Objectives.— To determine how IPDA for pathologists' diagnoses of non–small cell lung carcinoma (NSCLC) is affected by the addition of a set of mucin and immunohistochemical (IHC) stains to hematoxylin-eosin (H&E) alone, by recent NSCLC reclassifications, by simplification of these classifications, and by pathologists' practice location, pulmonary pathology expertise, practice duration, and lung carcinoma case exposure.
Design.— We used a Web-based survey to present core images of 54 NSCLC cases to 22 practicing pathologists for diagnosis, initially as H&E only, then as H&E plus mucin and 4 IHC stains. Each case was diagnosed according to published 2004, 2011, and 2015 NSCLC classifications. Cohen's kappa was calculated for the 231 pathologist pairs as a measure of IPDA.
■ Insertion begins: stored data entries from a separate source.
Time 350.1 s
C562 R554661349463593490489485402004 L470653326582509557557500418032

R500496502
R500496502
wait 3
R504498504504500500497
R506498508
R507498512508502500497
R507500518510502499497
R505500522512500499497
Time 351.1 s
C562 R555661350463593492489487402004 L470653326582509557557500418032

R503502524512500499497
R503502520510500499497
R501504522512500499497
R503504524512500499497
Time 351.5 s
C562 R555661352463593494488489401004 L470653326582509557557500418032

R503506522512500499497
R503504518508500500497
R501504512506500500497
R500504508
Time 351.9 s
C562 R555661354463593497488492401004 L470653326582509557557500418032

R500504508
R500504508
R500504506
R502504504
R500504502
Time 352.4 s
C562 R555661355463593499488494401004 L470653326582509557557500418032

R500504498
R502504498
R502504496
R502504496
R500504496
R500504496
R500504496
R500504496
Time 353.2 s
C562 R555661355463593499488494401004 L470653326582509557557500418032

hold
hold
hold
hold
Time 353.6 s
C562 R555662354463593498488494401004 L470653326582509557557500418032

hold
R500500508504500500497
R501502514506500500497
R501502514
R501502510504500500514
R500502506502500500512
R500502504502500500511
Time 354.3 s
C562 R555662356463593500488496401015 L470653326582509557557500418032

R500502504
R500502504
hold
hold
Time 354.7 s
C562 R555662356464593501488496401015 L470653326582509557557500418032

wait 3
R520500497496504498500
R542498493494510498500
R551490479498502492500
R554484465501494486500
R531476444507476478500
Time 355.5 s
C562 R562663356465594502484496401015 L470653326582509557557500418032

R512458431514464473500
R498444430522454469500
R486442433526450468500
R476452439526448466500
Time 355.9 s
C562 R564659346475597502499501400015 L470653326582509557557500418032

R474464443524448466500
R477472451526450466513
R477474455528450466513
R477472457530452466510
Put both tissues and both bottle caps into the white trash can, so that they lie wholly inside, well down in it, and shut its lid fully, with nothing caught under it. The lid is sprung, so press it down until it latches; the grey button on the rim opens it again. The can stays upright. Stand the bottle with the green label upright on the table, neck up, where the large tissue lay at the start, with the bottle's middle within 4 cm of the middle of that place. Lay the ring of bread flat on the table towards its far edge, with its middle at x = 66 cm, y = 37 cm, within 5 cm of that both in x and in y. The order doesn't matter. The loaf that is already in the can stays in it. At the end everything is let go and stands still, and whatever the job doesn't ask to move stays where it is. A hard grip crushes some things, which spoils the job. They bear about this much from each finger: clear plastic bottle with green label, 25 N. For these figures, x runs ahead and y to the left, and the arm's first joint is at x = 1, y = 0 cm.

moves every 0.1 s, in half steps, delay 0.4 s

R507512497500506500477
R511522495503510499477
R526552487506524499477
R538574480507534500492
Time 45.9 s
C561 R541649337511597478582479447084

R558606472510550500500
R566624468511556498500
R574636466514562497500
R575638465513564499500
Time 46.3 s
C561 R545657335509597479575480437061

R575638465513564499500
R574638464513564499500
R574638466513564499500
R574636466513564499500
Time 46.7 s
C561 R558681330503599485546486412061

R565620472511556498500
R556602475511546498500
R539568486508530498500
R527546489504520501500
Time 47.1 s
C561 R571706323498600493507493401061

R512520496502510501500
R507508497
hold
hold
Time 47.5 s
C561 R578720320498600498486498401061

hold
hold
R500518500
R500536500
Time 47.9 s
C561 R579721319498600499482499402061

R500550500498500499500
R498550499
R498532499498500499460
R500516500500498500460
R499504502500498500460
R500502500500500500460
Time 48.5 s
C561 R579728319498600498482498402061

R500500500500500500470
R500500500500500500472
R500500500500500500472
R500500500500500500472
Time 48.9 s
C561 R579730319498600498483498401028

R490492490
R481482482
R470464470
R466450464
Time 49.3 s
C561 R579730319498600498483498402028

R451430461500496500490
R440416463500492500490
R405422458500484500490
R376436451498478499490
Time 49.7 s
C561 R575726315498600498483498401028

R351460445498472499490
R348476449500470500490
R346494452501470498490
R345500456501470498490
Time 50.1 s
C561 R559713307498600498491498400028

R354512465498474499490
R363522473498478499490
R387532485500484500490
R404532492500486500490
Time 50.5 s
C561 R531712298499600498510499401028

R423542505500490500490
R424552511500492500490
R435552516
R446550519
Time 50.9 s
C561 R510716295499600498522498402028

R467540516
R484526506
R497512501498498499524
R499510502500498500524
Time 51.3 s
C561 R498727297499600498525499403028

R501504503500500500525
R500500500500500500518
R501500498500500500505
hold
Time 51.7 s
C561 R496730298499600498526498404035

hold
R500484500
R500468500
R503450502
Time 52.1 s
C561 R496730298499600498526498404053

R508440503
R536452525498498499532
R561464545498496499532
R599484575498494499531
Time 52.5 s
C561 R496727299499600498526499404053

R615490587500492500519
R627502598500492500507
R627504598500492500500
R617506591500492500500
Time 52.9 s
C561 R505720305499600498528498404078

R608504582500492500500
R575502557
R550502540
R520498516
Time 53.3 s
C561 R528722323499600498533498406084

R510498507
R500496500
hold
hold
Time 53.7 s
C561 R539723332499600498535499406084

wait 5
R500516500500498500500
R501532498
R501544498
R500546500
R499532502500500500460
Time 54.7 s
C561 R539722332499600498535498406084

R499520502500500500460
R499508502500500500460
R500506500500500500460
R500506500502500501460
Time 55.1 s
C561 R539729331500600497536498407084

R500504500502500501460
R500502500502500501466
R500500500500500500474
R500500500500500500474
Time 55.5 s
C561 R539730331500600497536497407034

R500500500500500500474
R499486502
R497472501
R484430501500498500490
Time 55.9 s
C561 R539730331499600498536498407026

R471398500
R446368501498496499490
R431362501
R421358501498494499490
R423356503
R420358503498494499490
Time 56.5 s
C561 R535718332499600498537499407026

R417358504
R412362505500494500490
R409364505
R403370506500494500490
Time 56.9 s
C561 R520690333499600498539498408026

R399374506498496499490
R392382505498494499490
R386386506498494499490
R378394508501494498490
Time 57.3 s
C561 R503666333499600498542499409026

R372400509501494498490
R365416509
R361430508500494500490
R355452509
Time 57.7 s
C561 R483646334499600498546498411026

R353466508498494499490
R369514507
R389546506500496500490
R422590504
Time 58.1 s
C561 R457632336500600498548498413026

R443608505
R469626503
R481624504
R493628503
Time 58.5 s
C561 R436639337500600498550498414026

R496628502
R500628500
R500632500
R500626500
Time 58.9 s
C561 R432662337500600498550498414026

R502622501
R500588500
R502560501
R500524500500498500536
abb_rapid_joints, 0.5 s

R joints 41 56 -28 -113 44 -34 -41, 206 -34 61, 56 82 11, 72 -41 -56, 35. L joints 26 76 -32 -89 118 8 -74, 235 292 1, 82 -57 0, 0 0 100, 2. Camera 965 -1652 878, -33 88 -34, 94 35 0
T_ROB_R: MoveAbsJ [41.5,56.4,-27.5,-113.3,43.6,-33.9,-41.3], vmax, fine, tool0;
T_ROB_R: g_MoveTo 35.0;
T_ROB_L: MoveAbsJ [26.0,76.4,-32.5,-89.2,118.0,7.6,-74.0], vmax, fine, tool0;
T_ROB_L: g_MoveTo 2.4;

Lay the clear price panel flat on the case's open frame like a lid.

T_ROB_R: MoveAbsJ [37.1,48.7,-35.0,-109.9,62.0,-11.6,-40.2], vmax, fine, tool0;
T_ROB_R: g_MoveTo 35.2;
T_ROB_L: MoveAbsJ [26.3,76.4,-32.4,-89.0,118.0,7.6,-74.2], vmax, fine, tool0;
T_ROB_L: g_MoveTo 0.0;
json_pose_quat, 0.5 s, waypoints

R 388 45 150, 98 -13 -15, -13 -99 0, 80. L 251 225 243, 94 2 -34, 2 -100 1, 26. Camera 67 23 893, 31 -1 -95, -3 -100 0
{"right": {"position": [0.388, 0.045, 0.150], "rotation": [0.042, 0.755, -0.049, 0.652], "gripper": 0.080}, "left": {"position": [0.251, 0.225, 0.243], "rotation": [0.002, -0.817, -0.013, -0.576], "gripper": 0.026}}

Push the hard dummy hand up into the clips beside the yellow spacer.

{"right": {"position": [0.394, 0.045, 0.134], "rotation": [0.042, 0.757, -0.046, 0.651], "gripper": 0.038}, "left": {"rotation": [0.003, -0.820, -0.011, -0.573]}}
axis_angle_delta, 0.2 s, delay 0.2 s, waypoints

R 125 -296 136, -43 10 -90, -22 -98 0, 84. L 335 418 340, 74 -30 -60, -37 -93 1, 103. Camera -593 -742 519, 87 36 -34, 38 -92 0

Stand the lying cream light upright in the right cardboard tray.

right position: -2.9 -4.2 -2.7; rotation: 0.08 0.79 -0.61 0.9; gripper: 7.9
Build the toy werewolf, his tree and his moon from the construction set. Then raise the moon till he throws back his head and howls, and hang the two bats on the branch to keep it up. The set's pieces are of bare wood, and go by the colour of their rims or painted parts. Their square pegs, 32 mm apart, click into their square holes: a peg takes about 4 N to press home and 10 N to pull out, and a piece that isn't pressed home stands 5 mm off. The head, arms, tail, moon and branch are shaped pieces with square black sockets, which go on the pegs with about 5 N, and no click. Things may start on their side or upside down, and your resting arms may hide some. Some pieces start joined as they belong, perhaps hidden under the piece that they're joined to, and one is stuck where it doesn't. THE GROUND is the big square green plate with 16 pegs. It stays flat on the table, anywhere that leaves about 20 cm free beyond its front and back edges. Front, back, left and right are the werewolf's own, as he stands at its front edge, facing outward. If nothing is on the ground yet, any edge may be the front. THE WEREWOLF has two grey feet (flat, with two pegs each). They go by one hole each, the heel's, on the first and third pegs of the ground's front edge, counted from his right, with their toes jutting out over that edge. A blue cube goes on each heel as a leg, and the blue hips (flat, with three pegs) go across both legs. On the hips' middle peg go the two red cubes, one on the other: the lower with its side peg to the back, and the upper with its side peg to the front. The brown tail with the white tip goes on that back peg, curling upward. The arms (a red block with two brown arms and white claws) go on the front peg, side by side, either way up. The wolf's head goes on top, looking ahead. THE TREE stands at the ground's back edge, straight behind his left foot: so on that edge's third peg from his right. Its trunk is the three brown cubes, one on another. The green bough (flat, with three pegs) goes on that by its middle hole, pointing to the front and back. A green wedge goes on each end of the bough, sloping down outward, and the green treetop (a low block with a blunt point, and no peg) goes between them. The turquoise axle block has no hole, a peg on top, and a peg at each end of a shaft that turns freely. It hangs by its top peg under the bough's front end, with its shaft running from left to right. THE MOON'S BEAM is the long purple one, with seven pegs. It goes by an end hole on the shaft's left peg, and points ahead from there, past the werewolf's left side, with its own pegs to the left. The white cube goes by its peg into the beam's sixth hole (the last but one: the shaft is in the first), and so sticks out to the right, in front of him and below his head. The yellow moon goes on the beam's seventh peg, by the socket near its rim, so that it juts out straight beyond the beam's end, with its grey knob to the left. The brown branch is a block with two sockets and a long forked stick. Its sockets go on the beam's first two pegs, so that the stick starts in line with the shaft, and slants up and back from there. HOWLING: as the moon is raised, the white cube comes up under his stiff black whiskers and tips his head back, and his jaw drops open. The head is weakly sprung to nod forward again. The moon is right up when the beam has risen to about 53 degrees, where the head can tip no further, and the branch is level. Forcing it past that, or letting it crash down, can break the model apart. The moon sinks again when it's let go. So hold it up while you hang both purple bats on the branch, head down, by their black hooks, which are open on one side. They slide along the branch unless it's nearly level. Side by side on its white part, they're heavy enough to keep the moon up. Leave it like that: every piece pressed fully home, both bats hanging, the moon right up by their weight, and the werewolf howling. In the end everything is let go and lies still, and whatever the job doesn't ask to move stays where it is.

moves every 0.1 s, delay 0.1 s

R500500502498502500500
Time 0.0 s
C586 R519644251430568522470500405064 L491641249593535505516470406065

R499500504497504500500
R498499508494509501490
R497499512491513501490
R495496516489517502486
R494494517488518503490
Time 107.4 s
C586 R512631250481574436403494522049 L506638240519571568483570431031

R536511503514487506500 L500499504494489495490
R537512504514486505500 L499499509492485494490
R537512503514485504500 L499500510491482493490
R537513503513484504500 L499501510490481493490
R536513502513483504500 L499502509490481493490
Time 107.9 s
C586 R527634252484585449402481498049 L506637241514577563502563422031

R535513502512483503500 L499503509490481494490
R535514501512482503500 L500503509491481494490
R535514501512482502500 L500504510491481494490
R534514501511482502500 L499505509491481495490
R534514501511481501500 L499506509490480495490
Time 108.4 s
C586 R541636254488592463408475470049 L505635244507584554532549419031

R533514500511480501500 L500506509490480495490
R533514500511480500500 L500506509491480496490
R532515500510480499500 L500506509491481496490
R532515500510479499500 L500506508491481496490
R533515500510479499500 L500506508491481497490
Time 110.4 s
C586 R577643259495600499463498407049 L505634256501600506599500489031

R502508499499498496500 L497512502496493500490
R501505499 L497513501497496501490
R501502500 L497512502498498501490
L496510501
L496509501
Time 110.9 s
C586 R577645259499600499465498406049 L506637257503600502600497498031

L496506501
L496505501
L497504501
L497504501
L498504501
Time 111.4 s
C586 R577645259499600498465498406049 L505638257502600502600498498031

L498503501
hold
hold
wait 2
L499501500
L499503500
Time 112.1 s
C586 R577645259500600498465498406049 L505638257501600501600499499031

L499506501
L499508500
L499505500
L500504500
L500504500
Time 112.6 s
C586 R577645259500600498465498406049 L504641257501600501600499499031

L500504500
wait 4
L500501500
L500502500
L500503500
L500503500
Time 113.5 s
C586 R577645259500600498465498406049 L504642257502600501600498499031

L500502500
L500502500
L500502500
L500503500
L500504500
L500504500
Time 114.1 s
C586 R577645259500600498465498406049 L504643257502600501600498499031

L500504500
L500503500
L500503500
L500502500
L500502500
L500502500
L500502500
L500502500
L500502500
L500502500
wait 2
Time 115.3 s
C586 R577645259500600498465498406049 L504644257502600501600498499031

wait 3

Results.— Twenty-two pathologists diagnosed 54 NSCLC cases by using 4 published classifications. IPDA is significantly higher for H&E/mucin/IHC diagnoses than for H&E-only diagnoses. IPDA for H&E/mucin/IHC diagnoses is highest with the 2015 classification. IPDA is estimated higher after collapse of stated diagnoses into subhead or dichotomized classes. IPDA for H&E/mucin/IHC diagnoses with the 2015 World Health Organization classification is similar for community and academic pathologists, and is higher when pathologists have pulmonary pathology expertise, have more than 6 years of practice experience, or diagnose more than 100 new lung carcinoma cases per year.
Conclusions.— Higher IPDA is associated with use of mucin and IHC stains, with the 2015 NSCLC classification, and with pathologists' pulmonary pathology expertise, practice duration, and frequency of lung carcinoma cases.